И он сразу же понял, что она имеет в виду, хотя сам бы так, наверное, не сказал.
— Да, — проговорил он. — Ну то есть мне понятно, что ты имеешь в виду.
— И у меня было по отношению к ним такое же странное ощущение, — добавила она. — Я сидела там сегодня, смотрела на них и думала: именно с такими людьми я всю жизнь хотела познакомиться. Ну то есть на самом деле я пытаюсь сказать, что мне хотелось бы, чтобы я им тоже нравилась. Мне так сильно этого хочется, что я начинаю нервничать и расстраиваться: боюсь, я им не понравлюсь, а если и понравлюсь, то ненадолго.
Она сидела на кровати в ночной рубашке и казалась такой жалкой, словно само несчастье воплотилось сегодня в этой богатой бедняжке; голос ее опасно срывался на слезы. Он знал, что, если она позволит себе расплакаться по такому поводу, ей станет потом стыдно, и будет только хуже.
Поэтому он сказал ей самым тихим и обнадеживающим голосом, на какой только был способен, что понимает ее страхи:
— Это не значит, что я с тобой согласен, — почему ты думаешь, что ты им не понравишься?

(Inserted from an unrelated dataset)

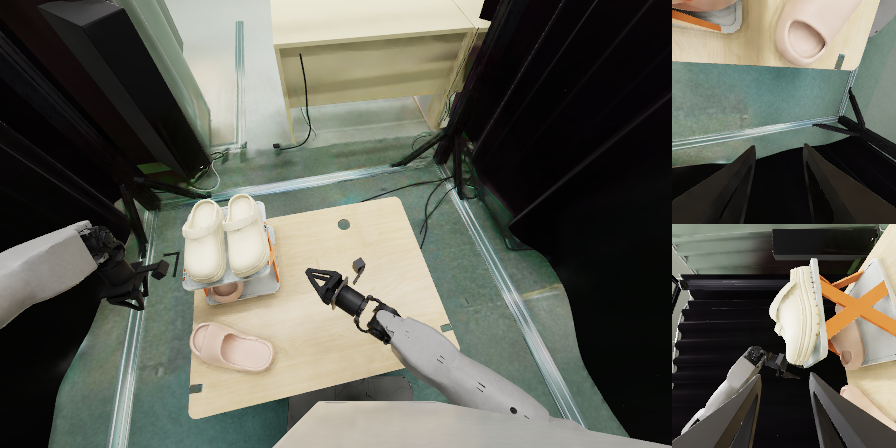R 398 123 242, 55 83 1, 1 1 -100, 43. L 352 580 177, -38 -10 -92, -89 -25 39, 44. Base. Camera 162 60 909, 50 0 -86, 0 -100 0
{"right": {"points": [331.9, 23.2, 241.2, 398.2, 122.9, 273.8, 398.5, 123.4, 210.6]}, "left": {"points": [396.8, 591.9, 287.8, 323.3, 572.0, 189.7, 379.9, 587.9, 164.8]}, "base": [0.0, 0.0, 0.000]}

Почему мы оба обязательно должны им не понравиться? Я только хочу сказать — мне понятно, что ты имеешь в виду.
Глава третья
Таверна «Белая лошадь» на Хадсон-стрит оказалась самым подходящим местом для их собраний. Обычно они приходили туда вчетвером — Билл, Диана и Дэвенпорты, — но не так уж редко выдавались и более веселые вечера, когда Пол Мэйтленд приводил Пегги и вся компания усаживалась вокруг большого коричневого стола, всегда немного влажного, чтобы выпить, поговорить, посмеяться, а иногда и спеть. Майклу нравилось петь; он гордился, что помнит наизусть слова самых малоизвестных песен и, кроме того, знает, когда закончить, хотя в иные вечера Люси все же приходилось бросать на него хмурые взгляды или толкать в бок, чтобы он замолчал.
Все это было незадолго до смерти Дилана Томаса [11] , после которой «Белая лошадь» прославилась на весь мир («А мы так ни разу его и там и не застали, — спустя много лет жаловался Майкл. — Черт знает что: сидеть в „Лошади“ почти каждый вечер и так его и не увидеть. Как можно было не заметить такое лицо? Господи, я даже не знал, что он умер в Америке»).
После этой смерти весь Нью-Йорк, похоже, воспылал желанием выпивать каждый вечер в «Белой лошади», и место утратило свою былую привлекательность.
11
Дилан Томас умер в Нью-Йорке 9 ноября 1953 г. Он приехал в город незадолго до этого для участия в поэтических фестивалях и стал на пару недель завсегдатаем «Белой лошади».